Additionally, as L’Engle is telling the story of her mother’s life, I became filled with questions about my mother’s ancestors—things I don’t know and will probably never know, because Mother can’t remember those details most of the time. At least, our mother knows us, and while she can’t quite remember who the great grandchildren are, she remains our loving mother who can still score over 300 points in a Scrabble game and express her joy that we are there with her. And she always asks the question, “What’s going on with you these days?”

When you read Madeleine L’Engle, you know her intimately; if she lived near you, or went to your church, she would be your friend. I would have liked to have known her and shared this summer of the great grandmother with her. By reading her book, written 35 years ago, somehow I did.

Here is the obituary for Madeleine L’Engle from the New York Times:

http://www.nytimes.com/2007/09/08/books/07cnd-lengle.html?_r=3&pagewanted=2&hp&oref=slogin

An interview from Christianity Today magazine:

http://www.christianitytoday.com/49712

1 comment:

OnThePath said...

This book was given to me a few years ago by a friend. It is unique in that the author had no tools to deal with this situation, no Alz. Assn., no internet forums. It is very raw.

For me the book was a validation of how I cared for my mother, which was not to freak out at the loss of "where is my mother," but to deal with the actual person in front of me at the instant.

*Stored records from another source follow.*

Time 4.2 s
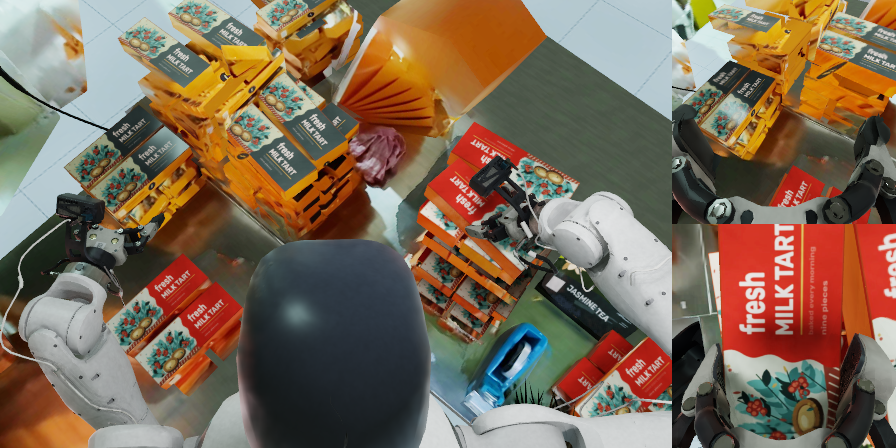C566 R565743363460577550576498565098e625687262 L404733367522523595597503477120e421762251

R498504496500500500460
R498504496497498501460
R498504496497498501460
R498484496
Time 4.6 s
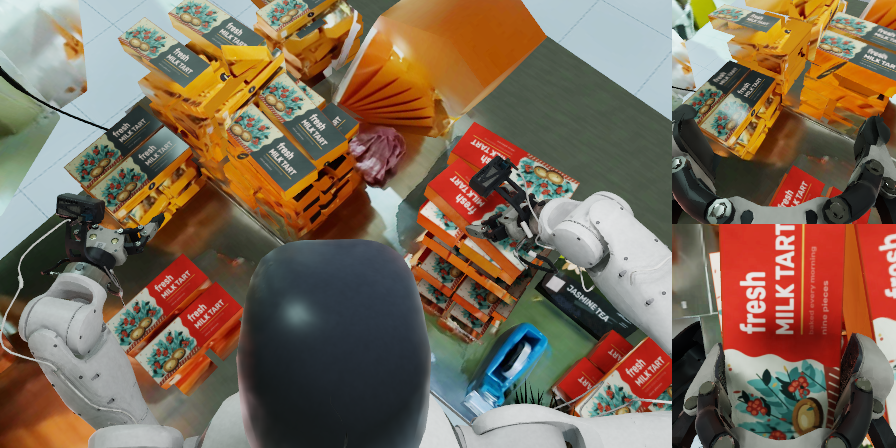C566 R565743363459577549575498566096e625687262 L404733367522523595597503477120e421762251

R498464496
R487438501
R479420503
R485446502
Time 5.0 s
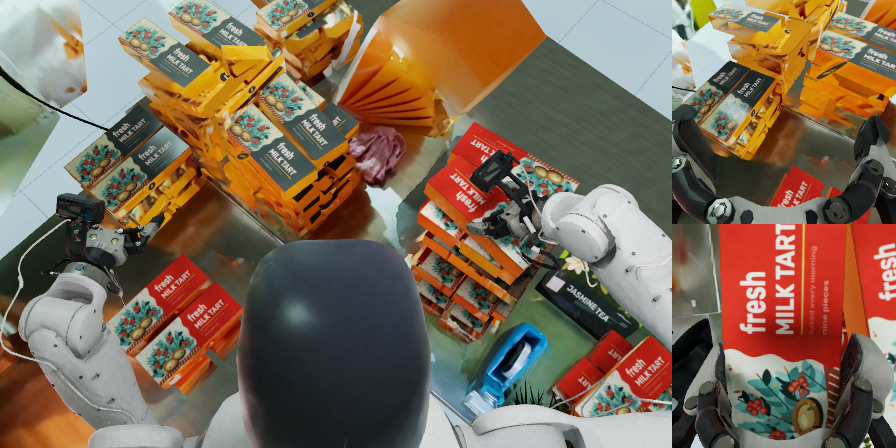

Unlike the author who distanced herself from her mother's pain, I stood by. Living til just recently on couch next to her bed. Both of us in the living room...for years. commode between us. Not as many people needed hired, family to support. ME. and HER.

I do not know if the author managed to connect and understand in the years following her mother's death. But the book made me feel proud that I did what this esteemed author, a Christian, could not. In my book, you see someone genuinely suffering, you run TO the person, not pull a Walden's Pond to protect one's own feelings.

Thanks for your excellent review. I should reread this one day, but I don't think my impressions will change. Read Lauren Kessler's "Dancing with Rose," for an account of daughter who dodged the bullet of her mother's Alzheimer's death, then got on staff at the very facility where her mother had been, so she could connect with the patients.

Those who have this sort of outgoing personality should look into working with dementia patients. If the person is not your total responsibility, thus crushing your own life, it is rewarding to find where they are still "in there" and bring yourself to them.

Search youtube for Naomi Feil and Gladys Wilson for video example. Feil is founder of Validation Therapy. Memory Bridge Foundation works in this area.

Mom is now put in nursing home, not by me!, and I find it rewarding to be among the residents. VERY rewarding.